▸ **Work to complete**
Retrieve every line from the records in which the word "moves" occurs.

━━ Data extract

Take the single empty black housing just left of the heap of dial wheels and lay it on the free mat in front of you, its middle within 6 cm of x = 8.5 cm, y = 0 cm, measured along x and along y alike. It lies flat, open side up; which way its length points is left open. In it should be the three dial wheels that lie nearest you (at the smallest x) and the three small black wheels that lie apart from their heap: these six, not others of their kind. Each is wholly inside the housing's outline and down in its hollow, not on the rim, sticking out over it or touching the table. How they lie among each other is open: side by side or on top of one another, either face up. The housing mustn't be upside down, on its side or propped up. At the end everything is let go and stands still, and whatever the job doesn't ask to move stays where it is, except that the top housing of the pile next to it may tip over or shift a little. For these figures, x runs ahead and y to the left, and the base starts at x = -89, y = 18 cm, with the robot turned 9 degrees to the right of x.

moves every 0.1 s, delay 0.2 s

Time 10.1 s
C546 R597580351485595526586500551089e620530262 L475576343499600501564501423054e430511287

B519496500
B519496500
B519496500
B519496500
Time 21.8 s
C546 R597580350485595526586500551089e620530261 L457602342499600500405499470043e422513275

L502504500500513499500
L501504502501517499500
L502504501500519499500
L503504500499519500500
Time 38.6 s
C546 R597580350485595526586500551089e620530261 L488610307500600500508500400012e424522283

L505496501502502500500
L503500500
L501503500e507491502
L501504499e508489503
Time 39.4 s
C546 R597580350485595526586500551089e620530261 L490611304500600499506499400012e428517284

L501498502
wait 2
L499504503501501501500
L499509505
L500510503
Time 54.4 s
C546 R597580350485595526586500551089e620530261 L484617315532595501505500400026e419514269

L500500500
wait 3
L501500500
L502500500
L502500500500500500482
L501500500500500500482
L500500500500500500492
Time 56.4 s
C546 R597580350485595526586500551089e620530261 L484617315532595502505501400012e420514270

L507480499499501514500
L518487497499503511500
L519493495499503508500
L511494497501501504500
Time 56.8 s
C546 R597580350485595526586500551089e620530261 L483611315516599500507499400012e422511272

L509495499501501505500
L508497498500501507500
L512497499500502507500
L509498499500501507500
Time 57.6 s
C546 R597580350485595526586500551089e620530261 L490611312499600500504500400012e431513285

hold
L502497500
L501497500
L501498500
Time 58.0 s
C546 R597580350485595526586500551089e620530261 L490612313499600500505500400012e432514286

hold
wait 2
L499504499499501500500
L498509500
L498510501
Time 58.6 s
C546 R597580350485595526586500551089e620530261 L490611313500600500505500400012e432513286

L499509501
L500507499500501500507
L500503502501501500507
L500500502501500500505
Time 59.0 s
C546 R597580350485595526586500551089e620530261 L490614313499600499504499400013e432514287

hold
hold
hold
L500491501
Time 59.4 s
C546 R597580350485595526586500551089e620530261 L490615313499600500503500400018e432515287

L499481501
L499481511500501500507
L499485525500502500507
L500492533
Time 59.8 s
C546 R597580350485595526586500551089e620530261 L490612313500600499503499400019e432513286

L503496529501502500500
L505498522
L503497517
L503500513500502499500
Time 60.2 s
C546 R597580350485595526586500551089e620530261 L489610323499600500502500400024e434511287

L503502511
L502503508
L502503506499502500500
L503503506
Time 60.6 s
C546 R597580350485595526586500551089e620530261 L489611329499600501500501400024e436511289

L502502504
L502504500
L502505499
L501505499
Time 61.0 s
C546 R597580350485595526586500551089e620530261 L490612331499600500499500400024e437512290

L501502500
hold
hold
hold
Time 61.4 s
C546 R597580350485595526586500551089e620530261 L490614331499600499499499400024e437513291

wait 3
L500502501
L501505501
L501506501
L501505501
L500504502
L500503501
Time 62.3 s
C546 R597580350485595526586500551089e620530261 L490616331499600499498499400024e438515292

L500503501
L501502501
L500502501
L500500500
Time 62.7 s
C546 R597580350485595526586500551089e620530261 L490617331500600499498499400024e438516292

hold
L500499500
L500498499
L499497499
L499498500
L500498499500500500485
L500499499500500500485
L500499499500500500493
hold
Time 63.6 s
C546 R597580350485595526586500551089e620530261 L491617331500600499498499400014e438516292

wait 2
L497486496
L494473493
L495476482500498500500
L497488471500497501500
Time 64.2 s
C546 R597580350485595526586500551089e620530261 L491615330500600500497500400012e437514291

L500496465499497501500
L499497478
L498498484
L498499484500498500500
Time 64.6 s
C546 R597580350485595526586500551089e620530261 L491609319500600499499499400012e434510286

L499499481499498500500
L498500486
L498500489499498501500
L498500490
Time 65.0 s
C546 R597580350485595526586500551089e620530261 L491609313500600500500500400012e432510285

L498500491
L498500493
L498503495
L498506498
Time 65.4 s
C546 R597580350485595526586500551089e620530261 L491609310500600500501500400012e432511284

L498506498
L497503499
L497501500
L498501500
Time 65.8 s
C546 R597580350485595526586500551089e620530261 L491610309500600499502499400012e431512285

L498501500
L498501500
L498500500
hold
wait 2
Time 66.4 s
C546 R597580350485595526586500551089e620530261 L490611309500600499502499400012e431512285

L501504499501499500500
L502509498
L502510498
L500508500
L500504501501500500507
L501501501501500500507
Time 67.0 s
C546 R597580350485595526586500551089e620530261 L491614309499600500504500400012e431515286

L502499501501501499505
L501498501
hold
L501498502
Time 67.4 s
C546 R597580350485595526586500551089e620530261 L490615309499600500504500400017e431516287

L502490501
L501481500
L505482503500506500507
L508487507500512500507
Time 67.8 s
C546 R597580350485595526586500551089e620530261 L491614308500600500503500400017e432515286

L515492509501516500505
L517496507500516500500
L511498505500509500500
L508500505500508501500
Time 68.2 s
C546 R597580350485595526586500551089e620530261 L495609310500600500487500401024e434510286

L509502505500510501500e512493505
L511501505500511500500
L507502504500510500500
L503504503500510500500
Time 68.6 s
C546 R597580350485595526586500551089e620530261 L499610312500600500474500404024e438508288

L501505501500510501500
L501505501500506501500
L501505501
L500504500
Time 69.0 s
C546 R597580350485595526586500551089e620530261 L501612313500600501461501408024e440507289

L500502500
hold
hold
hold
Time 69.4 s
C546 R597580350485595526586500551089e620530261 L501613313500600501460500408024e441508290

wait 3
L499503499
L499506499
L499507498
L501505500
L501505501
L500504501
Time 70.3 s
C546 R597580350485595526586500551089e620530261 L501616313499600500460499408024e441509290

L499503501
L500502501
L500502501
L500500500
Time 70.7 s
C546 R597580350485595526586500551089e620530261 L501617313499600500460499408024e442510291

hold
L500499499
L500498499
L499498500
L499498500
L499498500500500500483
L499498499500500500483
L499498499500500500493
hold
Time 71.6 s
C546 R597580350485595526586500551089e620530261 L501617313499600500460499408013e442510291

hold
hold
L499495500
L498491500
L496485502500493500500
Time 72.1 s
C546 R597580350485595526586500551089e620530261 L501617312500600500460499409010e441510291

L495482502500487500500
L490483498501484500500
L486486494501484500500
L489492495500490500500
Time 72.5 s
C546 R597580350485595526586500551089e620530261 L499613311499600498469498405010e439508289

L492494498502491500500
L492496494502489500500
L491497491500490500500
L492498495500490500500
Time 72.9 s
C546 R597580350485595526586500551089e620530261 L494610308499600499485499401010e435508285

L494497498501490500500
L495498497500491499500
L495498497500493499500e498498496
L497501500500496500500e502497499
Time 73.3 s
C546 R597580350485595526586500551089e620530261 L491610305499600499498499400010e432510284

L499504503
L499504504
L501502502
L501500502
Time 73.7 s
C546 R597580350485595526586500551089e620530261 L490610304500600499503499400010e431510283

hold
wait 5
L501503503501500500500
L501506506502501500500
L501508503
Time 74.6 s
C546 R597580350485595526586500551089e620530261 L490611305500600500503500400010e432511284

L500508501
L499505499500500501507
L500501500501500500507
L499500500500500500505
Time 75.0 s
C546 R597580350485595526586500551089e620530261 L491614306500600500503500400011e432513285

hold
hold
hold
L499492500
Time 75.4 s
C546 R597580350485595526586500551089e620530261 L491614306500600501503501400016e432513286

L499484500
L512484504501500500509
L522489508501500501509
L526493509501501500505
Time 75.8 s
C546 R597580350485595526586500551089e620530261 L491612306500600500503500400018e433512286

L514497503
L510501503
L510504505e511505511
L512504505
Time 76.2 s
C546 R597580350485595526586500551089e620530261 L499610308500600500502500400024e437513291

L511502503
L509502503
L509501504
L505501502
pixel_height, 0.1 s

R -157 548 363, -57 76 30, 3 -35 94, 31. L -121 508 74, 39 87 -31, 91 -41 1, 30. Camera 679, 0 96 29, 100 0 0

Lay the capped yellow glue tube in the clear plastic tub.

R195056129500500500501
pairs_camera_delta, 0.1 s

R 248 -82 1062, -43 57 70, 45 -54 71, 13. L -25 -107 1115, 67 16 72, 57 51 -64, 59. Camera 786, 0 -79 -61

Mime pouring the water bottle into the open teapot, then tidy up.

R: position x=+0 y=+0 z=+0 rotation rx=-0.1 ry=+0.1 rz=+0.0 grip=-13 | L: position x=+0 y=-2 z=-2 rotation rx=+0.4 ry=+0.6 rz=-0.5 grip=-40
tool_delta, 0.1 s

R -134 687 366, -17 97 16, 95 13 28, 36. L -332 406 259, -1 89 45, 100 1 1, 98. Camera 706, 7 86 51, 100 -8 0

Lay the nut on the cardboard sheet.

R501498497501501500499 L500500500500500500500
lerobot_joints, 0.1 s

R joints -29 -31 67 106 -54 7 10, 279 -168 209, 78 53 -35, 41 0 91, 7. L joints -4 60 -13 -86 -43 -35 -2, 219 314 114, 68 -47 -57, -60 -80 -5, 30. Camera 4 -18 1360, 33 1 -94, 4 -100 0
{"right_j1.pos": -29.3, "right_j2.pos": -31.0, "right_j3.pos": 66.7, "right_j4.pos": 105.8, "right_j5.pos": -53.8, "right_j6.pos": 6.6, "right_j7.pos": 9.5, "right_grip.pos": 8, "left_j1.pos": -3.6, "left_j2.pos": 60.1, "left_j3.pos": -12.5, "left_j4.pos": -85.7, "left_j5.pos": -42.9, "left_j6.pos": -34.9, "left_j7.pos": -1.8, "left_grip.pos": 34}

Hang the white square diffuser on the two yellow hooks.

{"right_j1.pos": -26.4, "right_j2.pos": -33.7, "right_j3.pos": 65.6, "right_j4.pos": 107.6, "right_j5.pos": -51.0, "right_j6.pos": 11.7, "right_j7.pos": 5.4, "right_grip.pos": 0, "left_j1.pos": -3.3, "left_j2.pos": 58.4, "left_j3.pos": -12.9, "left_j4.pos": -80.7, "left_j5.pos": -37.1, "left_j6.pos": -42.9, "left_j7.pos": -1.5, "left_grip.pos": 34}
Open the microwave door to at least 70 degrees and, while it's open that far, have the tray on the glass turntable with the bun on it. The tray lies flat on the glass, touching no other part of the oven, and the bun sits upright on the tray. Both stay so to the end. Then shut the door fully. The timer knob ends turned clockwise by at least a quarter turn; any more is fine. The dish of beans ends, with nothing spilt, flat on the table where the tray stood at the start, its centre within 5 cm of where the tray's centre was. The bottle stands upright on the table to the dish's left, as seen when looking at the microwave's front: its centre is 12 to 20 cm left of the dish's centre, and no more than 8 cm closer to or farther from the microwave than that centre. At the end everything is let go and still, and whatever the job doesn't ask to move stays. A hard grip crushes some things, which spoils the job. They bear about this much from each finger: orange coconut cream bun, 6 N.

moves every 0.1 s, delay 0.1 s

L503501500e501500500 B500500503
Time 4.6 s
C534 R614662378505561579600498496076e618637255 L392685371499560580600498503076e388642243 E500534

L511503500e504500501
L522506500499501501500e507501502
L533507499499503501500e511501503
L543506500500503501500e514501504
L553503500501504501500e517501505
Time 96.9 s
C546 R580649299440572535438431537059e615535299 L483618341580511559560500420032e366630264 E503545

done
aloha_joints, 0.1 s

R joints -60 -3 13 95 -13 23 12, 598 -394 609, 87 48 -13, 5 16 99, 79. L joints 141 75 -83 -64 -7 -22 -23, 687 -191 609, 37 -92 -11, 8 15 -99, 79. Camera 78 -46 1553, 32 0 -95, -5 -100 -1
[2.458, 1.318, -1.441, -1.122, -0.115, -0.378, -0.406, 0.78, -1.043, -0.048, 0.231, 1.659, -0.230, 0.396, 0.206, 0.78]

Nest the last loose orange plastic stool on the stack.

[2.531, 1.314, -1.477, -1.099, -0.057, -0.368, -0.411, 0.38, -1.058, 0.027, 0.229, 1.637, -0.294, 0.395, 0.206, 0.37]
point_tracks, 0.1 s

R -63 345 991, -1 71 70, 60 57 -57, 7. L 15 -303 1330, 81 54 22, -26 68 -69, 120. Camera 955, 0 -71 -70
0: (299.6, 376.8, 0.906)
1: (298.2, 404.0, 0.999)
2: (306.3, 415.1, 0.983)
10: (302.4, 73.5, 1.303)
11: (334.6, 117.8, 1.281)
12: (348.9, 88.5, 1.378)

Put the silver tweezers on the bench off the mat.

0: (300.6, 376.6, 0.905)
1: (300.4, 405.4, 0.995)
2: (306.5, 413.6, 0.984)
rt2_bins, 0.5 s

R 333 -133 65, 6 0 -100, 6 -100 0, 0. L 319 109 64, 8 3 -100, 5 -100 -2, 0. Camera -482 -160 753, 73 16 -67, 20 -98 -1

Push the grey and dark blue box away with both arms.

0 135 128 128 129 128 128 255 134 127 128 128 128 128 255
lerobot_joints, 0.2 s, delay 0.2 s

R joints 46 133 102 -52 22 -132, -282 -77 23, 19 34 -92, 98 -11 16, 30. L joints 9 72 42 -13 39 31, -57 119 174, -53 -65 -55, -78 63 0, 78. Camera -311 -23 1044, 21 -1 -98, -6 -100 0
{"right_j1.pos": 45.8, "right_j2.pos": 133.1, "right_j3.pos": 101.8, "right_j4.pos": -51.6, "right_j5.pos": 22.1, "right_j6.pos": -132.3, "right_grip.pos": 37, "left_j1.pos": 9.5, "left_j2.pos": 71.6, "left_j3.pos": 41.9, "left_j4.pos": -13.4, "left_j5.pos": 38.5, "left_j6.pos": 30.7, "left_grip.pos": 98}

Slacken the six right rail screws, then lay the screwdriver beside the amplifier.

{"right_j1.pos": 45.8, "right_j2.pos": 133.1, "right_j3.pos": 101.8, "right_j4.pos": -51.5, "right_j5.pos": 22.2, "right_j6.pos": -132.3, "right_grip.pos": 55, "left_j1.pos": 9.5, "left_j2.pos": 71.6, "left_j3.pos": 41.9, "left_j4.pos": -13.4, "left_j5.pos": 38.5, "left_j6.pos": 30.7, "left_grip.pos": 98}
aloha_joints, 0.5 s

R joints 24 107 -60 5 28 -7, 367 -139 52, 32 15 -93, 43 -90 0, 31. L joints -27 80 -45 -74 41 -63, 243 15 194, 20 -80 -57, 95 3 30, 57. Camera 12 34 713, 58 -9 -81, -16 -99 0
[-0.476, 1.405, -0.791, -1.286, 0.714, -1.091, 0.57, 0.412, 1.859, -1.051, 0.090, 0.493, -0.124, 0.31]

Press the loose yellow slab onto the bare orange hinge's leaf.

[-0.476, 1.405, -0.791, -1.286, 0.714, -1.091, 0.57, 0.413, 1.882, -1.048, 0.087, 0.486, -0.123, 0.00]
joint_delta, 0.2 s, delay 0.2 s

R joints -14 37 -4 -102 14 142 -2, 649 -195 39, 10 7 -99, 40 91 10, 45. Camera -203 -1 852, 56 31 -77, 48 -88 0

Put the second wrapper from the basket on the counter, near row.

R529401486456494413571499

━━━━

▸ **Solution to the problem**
moves every 0.1 s, delay 0.2 s
moves every 0.1 s, delay 0.1 s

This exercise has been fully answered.